Merah ranum di sisi jurang biru, matahari bersolek di danau yang hening. Menyapa kepada isi alam, lewat senandung angin di rerimbunan tanpa nyiur. Kepada cuaca pagi itu, seperti berdoa penuh pengharapan. Agar abadi keindahan sebagaimana ombak membelai pantai, dan birunya langit yang melatarbelakangi awan.

Begitu juga mimpi, serta senyum di pagi hari. Seakan tidak pernah ingin berhenti walaupun kadang kepedihan menghunjam, tetaplah tersenyum. Walau terpaksa, tetaplah melangkah mengikuti roda yang berputar di sumbu waktu dan temukan cahaya di setiap keremangan.

Kesunyian hanyalah sebagian kecil dari peradaban di sebuah titik waktu. Tidak ada yang abadi, selain keabadian itu sendiri. Namun demikian mengabadikan senyum bukan berarti tanpa makna. Karenanya, perliharalah senyum dengan sehampar keindahan. Lupakan segala penderitaan yang bertumpu pada kesementaraan itu.

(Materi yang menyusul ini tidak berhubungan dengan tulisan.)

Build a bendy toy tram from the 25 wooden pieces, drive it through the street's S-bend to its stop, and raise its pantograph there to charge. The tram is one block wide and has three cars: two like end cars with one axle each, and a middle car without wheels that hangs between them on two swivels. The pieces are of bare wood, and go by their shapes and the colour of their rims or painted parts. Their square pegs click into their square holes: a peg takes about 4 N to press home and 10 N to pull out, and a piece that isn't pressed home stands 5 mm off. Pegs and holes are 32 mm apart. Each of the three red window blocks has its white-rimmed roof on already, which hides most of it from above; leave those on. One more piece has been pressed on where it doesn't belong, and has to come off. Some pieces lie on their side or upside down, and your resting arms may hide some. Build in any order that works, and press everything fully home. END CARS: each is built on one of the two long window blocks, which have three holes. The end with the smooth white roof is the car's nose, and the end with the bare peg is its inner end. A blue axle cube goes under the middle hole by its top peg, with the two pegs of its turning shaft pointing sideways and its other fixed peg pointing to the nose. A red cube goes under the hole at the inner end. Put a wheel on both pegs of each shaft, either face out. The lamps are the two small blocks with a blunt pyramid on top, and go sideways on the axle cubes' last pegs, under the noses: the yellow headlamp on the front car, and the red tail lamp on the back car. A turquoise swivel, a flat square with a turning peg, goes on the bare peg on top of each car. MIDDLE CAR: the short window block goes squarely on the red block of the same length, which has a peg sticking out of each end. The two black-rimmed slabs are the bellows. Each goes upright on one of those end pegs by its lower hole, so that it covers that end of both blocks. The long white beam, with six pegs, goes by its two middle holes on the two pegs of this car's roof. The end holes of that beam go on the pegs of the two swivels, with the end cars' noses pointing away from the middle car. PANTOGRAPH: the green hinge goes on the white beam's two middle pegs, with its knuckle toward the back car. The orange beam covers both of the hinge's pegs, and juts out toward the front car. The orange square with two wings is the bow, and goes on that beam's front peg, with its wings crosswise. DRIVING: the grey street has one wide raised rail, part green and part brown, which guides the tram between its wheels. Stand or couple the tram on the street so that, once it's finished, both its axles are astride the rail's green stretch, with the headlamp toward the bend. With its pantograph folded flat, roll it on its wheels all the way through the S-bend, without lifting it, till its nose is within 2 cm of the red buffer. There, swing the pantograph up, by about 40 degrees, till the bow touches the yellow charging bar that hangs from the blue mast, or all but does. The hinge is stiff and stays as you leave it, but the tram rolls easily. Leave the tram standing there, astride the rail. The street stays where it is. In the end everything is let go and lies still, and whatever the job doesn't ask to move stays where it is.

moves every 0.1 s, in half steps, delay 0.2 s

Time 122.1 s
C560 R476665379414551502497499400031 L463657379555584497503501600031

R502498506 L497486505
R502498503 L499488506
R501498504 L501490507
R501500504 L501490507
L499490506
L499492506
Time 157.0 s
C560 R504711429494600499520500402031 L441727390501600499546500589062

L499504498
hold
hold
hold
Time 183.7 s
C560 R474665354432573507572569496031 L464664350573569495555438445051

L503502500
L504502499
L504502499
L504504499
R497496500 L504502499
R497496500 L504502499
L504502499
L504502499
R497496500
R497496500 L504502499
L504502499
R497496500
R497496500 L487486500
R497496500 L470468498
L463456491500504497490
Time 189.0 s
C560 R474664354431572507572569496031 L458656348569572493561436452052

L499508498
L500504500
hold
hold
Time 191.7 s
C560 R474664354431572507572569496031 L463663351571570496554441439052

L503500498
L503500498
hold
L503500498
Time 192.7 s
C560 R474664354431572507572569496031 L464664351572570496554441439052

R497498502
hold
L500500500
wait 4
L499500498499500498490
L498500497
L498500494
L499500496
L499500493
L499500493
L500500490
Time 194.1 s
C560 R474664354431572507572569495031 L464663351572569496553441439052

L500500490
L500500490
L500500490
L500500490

Tidak terasa sudah sedemikian jauh perjalanan. Ada banyak pemandangan terkenang. Walau tidak semua tersimpan, namun beberapa diantaranya menyiratkan sesuatu yang tidak ikut berkarat karena waktu. Seolah mereka ingin diungkap kembali, sebagai sebuah fragmen cinta yang tidak terlupakan, kenangan abadi.

Tidak pernah ada yang menandingi indahnya hamparan hijau itu. Walaupun sesekali harus kembali kepada lembah untuk melepas dahaga dengan taburan embun disana.